Another goal is to use AI and data science to help close health disparity gaps. There’s concern that these tools could worsen existing inequalities, but I believe, if applied thoughtfully, they can be part of the solution instead.
Finally, I hope we will have addressed the critical issues around privacy and the ethical use of data. That means establishing clear standards and frameworks that can be adopted globally, ensuing that these technologies are used responsibly and transparently across the industry.
Full Interview Summary: At the DIA Annual Meeting, Peter Ronco discussed how the public sector is quietly but effectively driving innovation in tech-enabled clinical development, often outpacing private industry in applying AI and data science. While commercial entities tend to be louder about their AI capabilities, public agencies like the NIH and FDA have led groundbreaking efforts in automating regulatory processes, leveraging large-scale longitudinal datasets, and supporting experimental applications of AI in protocol design and patient recruitment.
Specific NIH-led initiatives include the automation of IND submissions and protocol generation, as well as the use of legacy registries to identify trial participants and optimize study designs. These innovations have not only enhanced efficiency but also introduced a more scientifically rigorous approach to clinical research.
However, Ronco emphasized that several misconceptions around AI need to be addressed. One is the belief that AI can fully replace human oversight, whereas in reality, human judgment remains crucial for decision-making. Another is the assumption that AI is only useful for automating routine tasks; in fact, it also drives better protocol design and research methodology. Additionally, while some believe AI adoption will be slow, its rapid uptake may in fact be underestimated.
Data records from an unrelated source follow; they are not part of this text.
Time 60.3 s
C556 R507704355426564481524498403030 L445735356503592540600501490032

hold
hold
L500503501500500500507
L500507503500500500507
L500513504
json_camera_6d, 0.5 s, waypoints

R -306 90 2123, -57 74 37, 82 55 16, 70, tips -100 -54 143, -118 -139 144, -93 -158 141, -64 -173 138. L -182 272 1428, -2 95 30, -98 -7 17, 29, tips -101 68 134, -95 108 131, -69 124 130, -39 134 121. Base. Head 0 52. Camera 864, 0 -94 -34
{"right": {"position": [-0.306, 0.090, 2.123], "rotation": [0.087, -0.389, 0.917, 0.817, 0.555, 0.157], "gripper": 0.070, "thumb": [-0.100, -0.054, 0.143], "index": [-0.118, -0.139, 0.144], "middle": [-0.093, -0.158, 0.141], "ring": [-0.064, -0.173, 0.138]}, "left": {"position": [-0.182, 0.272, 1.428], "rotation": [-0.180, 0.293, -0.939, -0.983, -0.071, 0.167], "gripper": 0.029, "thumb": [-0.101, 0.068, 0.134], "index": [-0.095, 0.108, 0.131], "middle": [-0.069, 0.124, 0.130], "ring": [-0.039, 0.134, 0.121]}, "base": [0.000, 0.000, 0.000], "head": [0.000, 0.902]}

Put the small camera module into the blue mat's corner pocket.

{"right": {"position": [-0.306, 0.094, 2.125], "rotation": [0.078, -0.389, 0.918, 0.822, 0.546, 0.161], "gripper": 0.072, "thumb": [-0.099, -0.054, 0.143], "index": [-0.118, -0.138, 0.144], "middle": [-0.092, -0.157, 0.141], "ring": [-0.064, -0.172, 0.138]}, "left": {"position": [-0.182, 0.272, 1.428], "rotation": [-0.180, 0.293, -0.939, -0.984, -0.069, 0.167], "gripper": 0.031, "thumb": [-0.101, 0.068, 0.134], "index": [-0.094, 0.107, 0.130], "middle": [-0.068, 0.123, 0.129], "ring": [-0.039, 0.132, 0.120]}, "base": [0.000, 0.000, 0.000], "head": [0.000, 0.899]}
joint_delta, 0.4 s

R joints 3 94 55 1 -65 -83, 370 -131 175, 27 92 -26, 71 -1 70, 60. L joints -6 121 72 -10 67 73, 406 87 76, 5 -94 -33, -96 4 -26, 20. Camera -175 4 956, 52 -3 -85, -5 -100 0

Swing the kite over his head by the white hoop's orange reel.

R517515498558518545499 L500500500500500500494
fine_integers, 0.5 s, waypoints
To integrate AI into operations, organizations must embrace a cultural shift. This includes transparent goal setting, cross-functional education on AI applications, talent development to support evolving skillsets, and a focus on measuring impact. Rather than being feared, AI should be viewed as a tool that removes tedious tasks and empowers researchers to focus on high-value work.
Looking ahead, Ronco envisions AI becoming a standard part of clinical research. Long-term goals include reducing animal testing, transforming regulatory reviews, improving post-market surveillance, addressing health disparities, and establishing global standards for ethical data use.